The Parkland College field school will focus their excavation to identify the living areas thought to surround the mounds. They hope to glean more information about the people who lived and built the ten mounds that cover about 1.5 acres along the Sangamon River. ISAS is creating a comprehensive plan for the archaeological interpretation and restoration of the site at Allerton.
The Allerton Archaeological Project is a joint, multi-year research and educational effort by ISAS, the Allerton Park staff, and the University of Illinois to understand the long term cultural history of this uniquely protected segment of over 1,500 acres of the Sangamon River valley, especially concentrating on the poorly known native history.

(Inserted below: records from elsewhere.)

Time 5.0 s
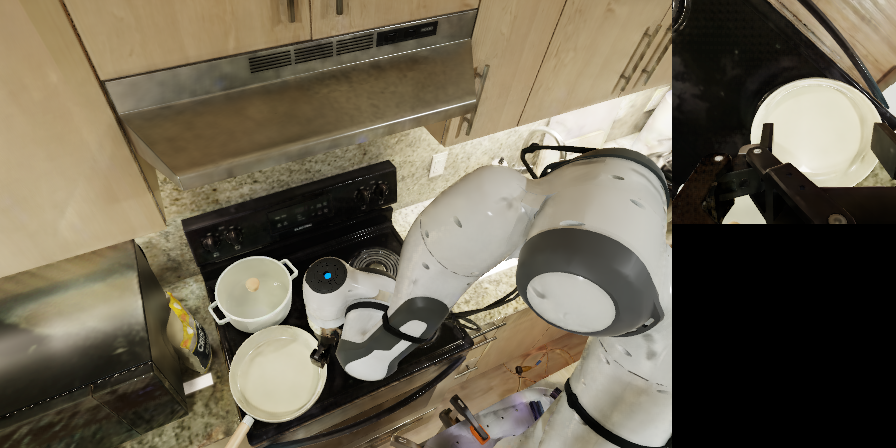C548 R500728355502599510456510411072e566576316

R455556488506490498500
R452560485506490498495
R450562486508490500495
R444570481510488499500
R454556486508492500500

Chimney swifts are unique little birds with an inability to perch, clinging instead to vertical walls inside chimneys or in hollow trees or caves. But as chimneys fall into disuse across the continent, chimney swifts have been in a long-term, rangewide decline of about 2.5% per year between 1966 and 2015, resulting in a cumulative decline of 72%, according to the North American Breeding Bird Survey.
Maureen Hurd, a master’s student in the Department of Natural Resources and Environmental Sciences at the University of Illinois at Urbana-Champaign, has been conducting research on the abundance of Chimney Swifts and Common Nighthawks in the Grand Prairie division of Illinois, with a goal of better understanding why these aerial insectivores are declining throughout North America. Her hope is that artificial habitats can be designed that will give these birds more nesting options as old chimneys and hollow trees decline.
As part of her research, Maureen has been installing and monitoring several chimney swift nesting towers – including a preexisting nest in the Visitor Center’s chimney above the Greenhouse Café! A camera has been set up to monitor the swifts’ movements in and out of this chimney, and one of the swifts has been tagged with a gps transmitter to observe daily movements. Maureen has also built a chimney swift tower by the farm near Allerton’s north entrance.